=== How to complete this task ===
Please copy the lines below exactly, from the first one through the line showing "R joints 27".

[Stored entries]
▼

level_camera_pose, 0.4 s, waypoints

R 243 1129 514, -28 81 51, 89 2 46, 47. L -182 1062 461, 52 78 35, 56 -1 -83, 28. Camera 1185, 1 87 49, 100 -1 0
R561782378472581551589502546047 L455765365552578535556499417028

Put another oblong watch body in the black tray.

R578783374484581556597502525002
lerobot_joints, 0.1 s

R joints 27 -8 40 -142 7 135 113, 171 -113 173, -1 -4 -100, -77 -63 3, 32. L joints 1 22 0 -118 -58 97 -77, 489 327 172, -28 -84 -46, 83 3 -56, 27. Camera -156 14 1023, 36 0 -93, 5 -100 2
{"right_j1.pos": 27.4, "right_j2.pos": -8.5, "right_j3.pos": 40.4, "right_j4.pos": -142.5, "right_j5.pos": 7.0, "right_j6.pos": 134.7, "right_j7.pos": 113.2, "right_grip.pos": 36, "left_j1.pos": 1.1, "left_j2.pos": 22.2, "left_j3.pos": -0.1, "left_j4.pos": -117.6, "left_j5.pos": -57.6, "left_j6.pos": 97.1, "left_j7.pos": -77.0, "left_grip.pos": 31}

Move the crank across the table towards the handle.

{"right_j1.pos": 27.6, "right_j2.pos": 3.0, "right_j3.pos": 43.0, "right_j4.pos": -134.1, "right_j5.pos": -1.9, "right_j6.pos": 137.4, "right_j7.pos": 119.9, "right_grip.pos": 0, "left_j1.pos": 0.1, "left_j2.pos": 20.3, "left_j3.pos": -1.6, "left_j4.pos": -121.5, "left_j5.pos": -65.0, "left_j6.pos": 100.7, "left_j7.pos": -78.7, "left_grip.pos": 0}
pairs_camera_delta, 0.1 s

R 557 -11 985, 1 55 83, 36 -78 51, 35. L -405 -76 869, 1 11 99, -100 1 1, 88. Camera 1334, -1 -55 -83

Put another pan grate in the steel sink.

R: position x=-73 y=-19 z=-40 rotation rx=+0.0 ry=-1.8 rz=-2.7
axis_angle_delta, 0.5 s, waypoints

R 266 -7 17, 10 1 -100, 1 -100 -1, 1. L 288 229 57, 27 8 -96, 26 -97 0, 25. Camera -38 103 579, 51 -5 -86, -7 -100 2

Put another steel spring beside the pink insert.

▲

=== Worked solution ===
level_camera_pose, 0.4 s, waypoints

R 243 1129 514, -28 81 51, 89 2 46, 47. L -182 1062 461, 52 78 35, 56 -1 -83, 28. Camera 1185, 1 87 49, 100 -1 0
R561782378472581551589502546047 L455765365552578535556499417028

Put another oblong watch body in the black tray.

R578783374484581556597502525002
lerobot_joints, 0.1 s

R joints 27 -8 40 -142 7 135 113, 171 -113 173, -1 -4 -100, -77 -63 3, 32. L joints 1 22 0 -118 -58 97 -77, 489 327 172, -28 -84 -46, 83 3 -56, 27. Camera -156 14 1023, 36 0 -93, 5 -100 2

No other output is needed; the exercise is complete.